The Fraud Triangle and Diamond
Two conceptual frameworks widely used when looking for communications containing indicia of fraud are the Fraud Triangle and the Fraud Diamond. Both models describe factors that might cause someone to commit fraud. The Fraud Triangle, first put forth by Donald Cressey in 1953, looks to three factors. The Fraud Diamond adds a fourth.
Cressey proposed the Fraud Triangle in his 1953 book, Other People's Money: A Study in the Social Psychology of Embezzlement. Based on data gathered from interviews with 133 incarcerated white-collar embezzlers, he identified three elements necessary for white-collar crime: Opportunity, pressure, and rationalization. The Fraud Diamond, a newer theory from David Wolfe and Dana Hermanson, adds a fourth element, capability. Wolfe and Hermanson describe the four elements this way:
• Pressure: “I want to, or have a need to, commit fraud.”
• Opportunity: “There is a weakness in the system that the right person could exploit.

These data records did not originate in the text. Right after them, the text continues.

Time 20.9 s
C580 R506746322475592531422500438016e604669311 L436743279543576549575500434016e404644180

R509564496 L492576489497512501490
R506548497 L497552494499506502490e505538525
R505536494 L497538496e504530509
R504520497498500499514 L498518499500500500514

Fraud is possible.”
• Rationalization: “I have convinced myself that this fraudulent behavior is worth the risks.”
• Capability: “I have the necessary traits and abilities to be the right person to pull it off. I have recognized this particular fraud opportunity and can turn it into reality.”
Rarely does one who is setting out to commit fraud write, “I am setting out to commit fraud.” To the contrary, fraudsters are far more likely to use language
that is intentionally vague. This can mean that key word searches are of limited value. Rather, typically to find information indicative of fraud we need to look more obliquely. We need to sidle up to that content, if you will, using peripheral vision to notice that which a direct gaze does not reveal.
Sidling up to the content means looking for indicators such those identified in the Fraud Triangle and the Fraud
Diamond. These indicators might be emotional signals suggesting that someone was under pressure, presented with an opportunity, and attempting to rationalize their decision. With Reveal AI, you can search for these emotional signals today.
We also might want to look for circumstantial evidence. One way to accomplish that is via the use of stylometry and stylometric features.
A branch of computational linguistics, stylometry uses statistical methods to analyze the style in which text is written, looking at specific features of the language used. At its core, stylometry is a way of assessing features of linguistic style to distinguish between true stories and false ones.
The technique dates back at least to 1439 and 1440, when a medieval priest and scholar, Lorenzo Valla, proved that The Donation of Constantine, supposedly a document dating to the 4th century, actually was an 8th century forgery. Valla accomplished this by evaluating features of the document’s language such as the quality of the Latin used (too poor for a Roman text from the 4th century), similarities to text from a 5th century text, and anachronisms such as the use of the word “satrap”.
Stylometry has been deployed for a variety of uses. These include identifying authors, resolving disputes about authorship, identify changes in authors’ writing styles, and detecting plagiarism, and detecting contract cheating.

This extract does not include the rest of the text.